Everyone knows the story of the Piped Piper of Hamelin. He had the ability to hypnotize people with his flute by playing the most enchanting music. But he’s just myth, right? No one has the power to charm people with music. Well, you’d be surprised. Throughout history, music has always been recognized for its calming and almost hypnotic effects on the human mind, and for its ability to rouse and inspire the spirit. Only recently has science uncovered the truth about music. Researchers have long suspected that music affects the brain in the most profound ways, and now they finally have evidence to back up that theory. Such an interesting topic definitely deserves further exploration. Come with me on this journey as we delve into the deep recesses of the human mind on the wings of a softly played flute note.

After a hard day at work and a difficult commute home, many people just want to settle down on their soft sofas and turn on a CD. As the music fills the room, they instantly begin to relax. Stress melts away as they are taken in by the beauty of the music. Sound familiar? Probably, since all of us at one time or another have used music as a medium for relaxation. But scientifically speaking, how exactly does music help us relax?
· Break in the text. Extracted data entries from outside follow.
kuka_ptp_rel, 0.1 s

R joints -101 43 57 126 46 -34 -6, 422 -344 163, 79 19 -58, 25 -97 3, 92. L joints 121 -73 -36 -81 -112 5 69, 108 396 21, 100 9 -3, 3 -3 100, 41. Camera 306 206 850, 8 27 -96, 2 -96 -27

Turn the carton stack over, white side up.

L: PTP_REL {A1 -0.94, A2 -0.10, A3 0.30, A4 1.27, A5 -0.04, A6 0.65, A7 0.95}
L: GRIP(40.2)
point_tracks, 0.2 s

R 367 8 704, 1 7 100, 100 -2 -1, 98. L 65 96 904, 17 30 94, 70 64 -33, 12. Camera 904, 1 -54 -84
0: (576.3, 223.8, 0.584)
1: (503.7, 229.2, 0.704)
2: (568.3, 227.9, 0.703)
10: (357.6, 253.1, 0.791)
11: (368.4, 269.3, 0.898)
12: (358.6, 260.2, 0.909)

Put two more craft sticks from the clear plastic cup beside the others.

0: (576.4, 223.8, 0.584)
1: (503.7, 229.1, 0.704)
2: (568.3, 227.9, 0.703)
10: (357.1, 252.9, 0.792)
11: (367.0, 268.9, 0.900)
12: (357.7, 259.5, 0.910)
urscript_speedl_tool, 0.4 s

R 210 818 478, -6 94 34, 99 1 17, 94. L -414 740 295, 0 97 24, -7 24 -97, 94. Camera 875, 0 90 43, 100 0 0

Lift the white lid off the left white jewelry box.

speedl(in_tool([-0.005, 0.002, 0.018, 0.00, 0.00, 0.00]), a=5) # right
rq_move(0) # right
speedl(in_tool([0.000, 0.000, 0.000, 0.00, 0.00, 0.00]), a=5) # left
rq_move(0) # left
That in itself is a question worth exploring, and scientists are really not sure how music relieves stress. However, they do know that our bodies will naturally attempt to synchronize with external sounds and rhythms. Using this as a guide, experts in relaxation music suggest that we feed our auditory senses with music between the tempos of 60 to 90 beats per minute, as this is the ideal heart rate for relaxation. However, music that is enjoyable to you is as important as any of the guides. If you do not enjoy the music, even a slow, ideally perfected tempo will not be able to calm you.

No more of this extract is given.